For a growing number of viruses, it has been shown that the MPs possess both the tubule-forming and the RNA-binding activities (Perbal et al., 1993 ; Jansen et al., 1998 ; Canto & Palukaitis, 1999 ). This suggests that both ‘virion’ and ‘non-virion’ mechanisms of movement may co-exist and that viruses can use different mechanisms in different hosts or tissues.

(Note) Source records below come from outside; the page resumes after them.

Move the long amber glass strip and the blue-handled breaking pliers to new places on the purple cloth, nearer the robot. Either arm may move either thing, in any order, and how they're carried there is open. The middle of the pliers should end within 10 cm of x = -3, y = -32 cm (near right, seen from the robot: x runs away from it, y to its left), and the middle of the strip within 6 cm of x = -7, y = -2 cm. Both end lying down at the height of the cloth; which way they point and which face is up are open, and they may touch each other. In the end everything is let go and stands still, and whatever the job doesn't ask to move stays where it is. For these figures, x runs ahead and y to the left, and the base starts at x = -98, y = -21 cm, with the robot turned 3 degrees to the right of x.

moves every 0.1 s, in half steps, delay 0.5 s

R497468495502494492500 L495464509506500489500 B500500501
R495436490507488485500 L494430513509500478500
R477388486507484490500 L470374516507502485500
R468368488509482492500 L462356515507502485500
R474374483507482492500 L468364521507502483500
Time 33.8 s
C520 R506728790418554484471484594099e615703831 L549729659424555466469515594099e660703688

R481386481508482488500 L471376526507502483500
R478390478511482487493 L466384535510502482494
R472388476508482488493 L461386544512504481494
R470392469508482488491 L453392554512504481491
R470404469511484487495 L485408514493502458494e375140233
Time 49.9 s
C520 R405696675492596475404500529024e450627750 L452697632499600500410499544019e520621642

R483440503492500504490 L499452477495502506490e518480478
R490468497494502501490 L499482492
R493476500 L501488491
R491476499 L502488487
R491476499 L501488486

Members of the genus Umbravirus, such as Groundnut rosette virus (GRV), neither form virus particles nor code for a CP (Taliansky et al., 2000 ). Although umbraviruses depend on the assistance of a luteovirus for aphid transmission, the presence or absence of a luteovirus and its CP does not affect the movement of umbraviruses (Taliansky et al., 2000 ). GRV has two viral proteins that are involved in virus movement. The 27 kDa ORF3-encoded protein was able to facilitate the long-distance movement of TMV in place of the TMV CP (Ryabov et al., 1999a ), whereas the overlapping 28 kDa ORF4-encoded product was able to mediate cell-to-cell movement of CMV (Ryabov et al., 1999b ) or Potato virus X (PVX) (Ryabov et al., 1998 ) in place of their corresponding MPs. The GRV ORF4-encoded protein shows significant sequence similarity to the 3a MP of CMV (Taliansky et al., 1996 ) and, like the CMV 3a (Blackman et al., 1998 ; Vaquero et al., 1996 ) and the TMV (Tomenius et al., 1987 ; Atkins et al., 1991 ) MPs, localizes to the plasmodesmata (Ryabov et al., 1998 ).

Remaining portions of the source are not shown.